“Quick Sync” Approaches Fifth Consecutive Hour

San Antonio, TX – Following a combative status update meeting with company executives, product manager Ilana Barnard and data analyst Karen Huerta agreed to a short huddle-up to review feedback and plan out next steps.  Despite Barnard’s assurances that the sync would “only take two seconds”, sources confirmed that the pair have already met for over four hours with no apparent end in sight.  Huerta has already texted her daughter to find someone else to pick her up from cheerleader practice.

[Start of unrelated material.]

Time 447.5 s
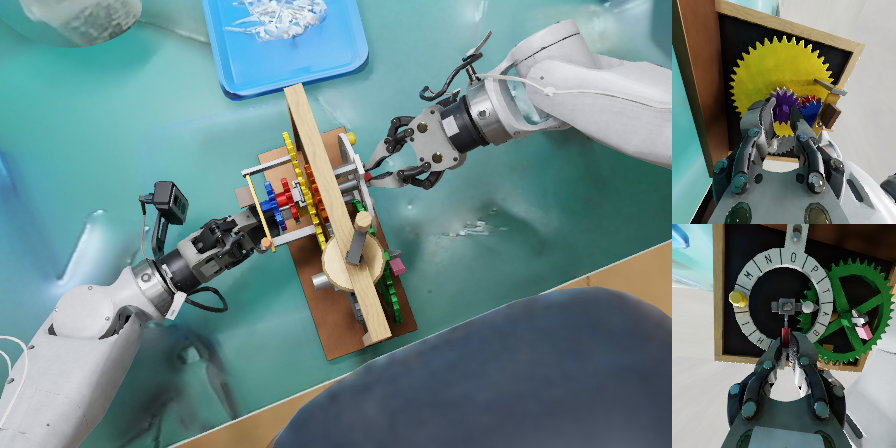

Coworkers say that the sync, which has exceeded the length of the latest Avengers movie plus bonus credits scenes, was doomed from the start when they heard Barnard tell Huerta that “she should definitely load up on coffee and maybe use the bathroom too”.  Sources were also able to create a rough estimate of how their time has been mismanaged so far:

  • 15 minutes in the kitchen getting snacks sharing their favorite Instagram dog profiles
  • 30 minutes spent looking for a meeting room before settling on the one they just left
  • 90 minutes complaining about the feedback they received
  • 60 minutes agreeing that the project was doomed from the beginning and absolving themselves from responsibility
  • 30 minutes peer-reviewing each others’ LinkedIn profiles for recruiters
  • 0 minutes spent discussing how to raise any of their perceived issues about the project to management

While Huerta and Barnard have yet to actually discuss the substance of the executive team’s feedback, they plan on addressing it as soon as Huerta gets back from her second bathroom trip.

Huerta and Barnard are both willing to continue the highly unproductive meeting for as long as it takes, including after work at the nearest airport bar, preferably while happy hour is still happening.